The book emphasizes the importance of citizenship in biotechnology. This citizenship is theoretically grounded in the discussions on public participation in science; biotechnology provides good chances to experiment and implement various tools for public engagement in science, such as consensus conference, because of the public’s strong ethical and social concerns. The roles of non-governmental sectors in the controversies in biotechnology are rated highly in this book. The enactment of Bioethics Law in 2005, in particular, is considered a successful and meaningful case, where citizens’ initiative to regulate science and technology was effectively implemented in policy and law. The author argues that the role of the Center for Democracy in Science and Technology was crucial in shaping the agenda for public discussion as well as facilitating the enactment of the law. Despite some limitations, Bioethics Law became a foundation to regulate the development and use of biotechnology in Korean society. In addition to legislative activities, he emphasizes the importance of the biotechnology surveillance movement, which will reshape the governance of biotechnology—and possibly spread to other technologies in the future. After all, this book suggests that all citizens in the biotechnology era should properly discuss, monitor, and intervene in the ethical and social matters of life.

While two books highlight biotechnology in biopolitics, it is important to remind ourselves that biopolitics is not only about state-of-the-art biotechnologies or genes. One example is occupational disease, which has a long history of politics of life. Health risks at work are now highly uncertain with the industrial changes from simple manufacturing to high-technology industries, and so is the connection between disease and work. But what is still fundamental in the politics of occupational disease is the industry’s control of laborers’ bodies and imperfect public health system that have less to do with biotechnology. These structural problems in health are often overshadowed by medical research at the molecular level; cancers, for instance, are often attributed to the laborers’ lifestyle or genes rather than the hazards at work. Thus it is important to ask what changes and what remains with the development of biotechnology, and how new forms of identity, subjectivity, and citizenship interact with more traditional forms.

To conclude, these two books provide more questions than answers about theories, empirical studies, and practical concerns in biopolitics.

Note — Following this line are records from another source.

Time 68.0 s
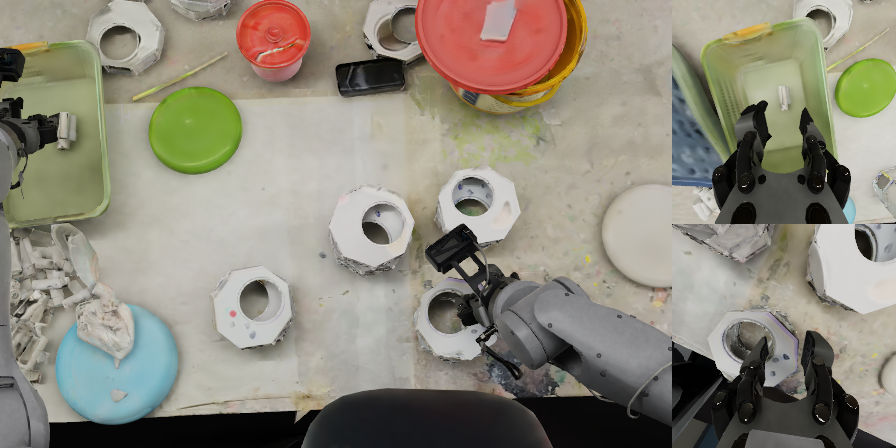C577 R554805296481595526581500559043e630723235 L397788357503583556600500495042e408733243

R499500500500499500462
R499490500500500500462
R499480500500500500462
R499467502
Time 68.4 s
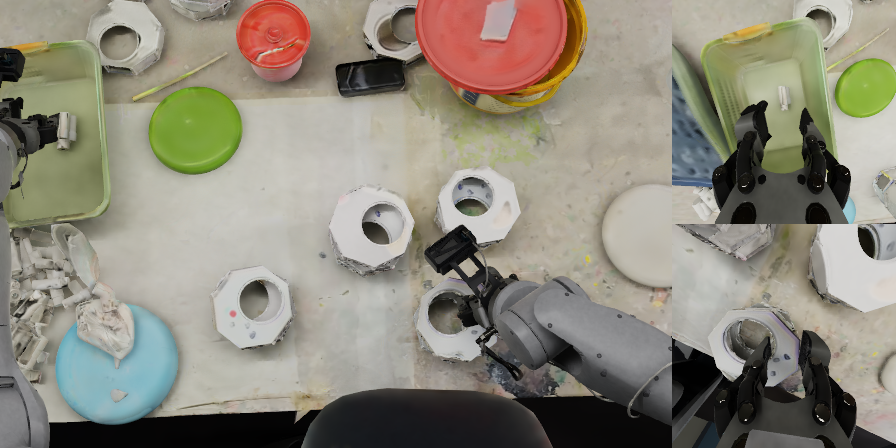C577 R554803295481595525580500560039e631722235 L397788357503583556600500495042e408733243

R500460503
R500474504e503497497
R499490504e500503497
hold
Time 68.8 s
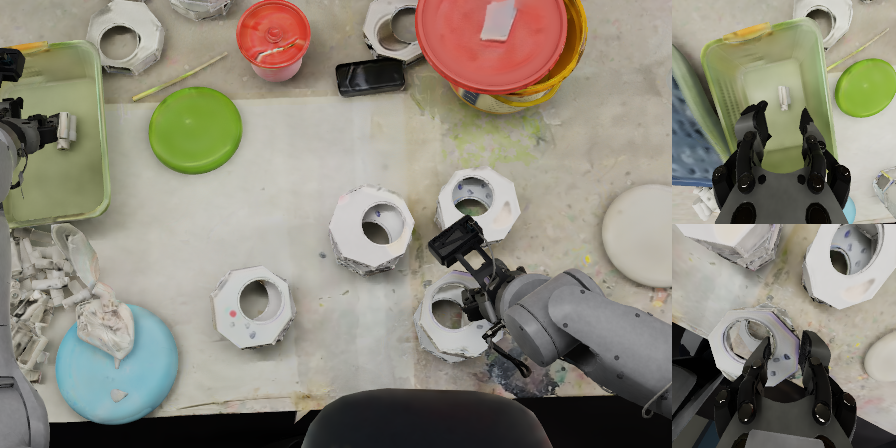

The best use of these books will be to take the questions to empirical studies. One thing that is clearly shown in the books is the diversity of biopolitics in Korea. They embody different expectations, concerns, and evaluations on life. Theorization is important, but it should be based upon solid empirical studies that may reveal limitations of existing theoretical frameworks. This is precisely why these two books are recommended to the historians, sociologists, and anthropologists of science, and why forthcoming volumes of the series are so much anticipated.